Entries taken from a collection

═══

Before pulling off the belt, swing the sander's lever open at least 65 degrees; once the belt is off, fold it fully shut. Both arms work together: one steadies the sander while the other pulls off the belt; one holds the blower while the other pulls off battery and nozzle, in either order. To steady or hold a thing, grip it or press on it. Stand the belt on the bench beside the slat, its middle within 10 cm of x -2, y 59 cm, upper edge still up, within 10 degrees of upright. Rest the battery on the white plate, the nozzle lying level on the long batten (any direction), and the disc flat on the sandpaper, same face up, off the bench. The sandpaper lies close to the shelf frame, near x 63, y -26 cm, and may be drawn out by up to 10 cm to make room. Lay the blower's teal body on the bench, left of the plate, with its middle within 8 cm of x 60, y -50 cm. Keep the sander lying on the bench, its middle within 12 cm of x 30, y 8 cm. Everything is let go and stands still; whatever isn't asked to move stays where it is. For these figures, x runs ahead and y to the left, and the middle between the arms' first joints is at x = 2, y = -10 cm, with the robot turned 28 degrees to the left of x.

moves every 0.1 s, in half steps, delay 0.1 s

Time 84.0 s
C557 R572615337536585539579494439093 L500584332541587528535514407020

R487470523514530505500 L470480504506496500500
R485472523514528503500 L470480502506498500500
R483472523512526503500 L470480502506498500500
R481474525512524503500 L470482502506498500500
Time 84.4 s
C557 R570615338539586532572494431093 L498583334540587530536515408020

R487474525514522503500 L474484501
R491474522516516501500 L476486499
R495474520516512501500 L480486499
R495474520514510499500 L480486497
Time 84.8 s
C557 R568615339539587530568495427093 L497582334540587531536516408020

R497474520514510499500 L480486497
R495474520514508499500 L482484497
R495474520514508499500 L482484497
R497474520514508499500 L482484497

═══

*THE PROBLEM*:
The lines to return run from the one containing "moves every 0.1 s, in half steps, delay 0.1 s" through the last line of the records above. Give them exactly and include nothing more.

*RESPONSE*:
moves every 0.1 s, in half steps, delay 0.1 s

Time 84.0 s
C557 R572615337536585539579494439093 L500584332541587528535514407020

R487470523514530505500 L470480504506496500500
R485472523514528503500 L470480502506498500500
R483472523512526503500 L470480502506498500500
R481474525512524503500 L470482502506498500500
Time 84.4 s
C557 R570615338539586532572494431093 L498583334540587530536515408020

R487474525514522503500 L474484501
R491474522516516501500 L476486499
R495474520516512501500 L480486499
R495474520514510499500 L480486497
Time 84.8 s
C557 R568615339539587530568495427093 L497582334540587531536516408020

R497474520514510499500 L480486497
R495474520514508499500 L482484497
R495474520514508499500 L482484497
R497474520514508499500 L482484497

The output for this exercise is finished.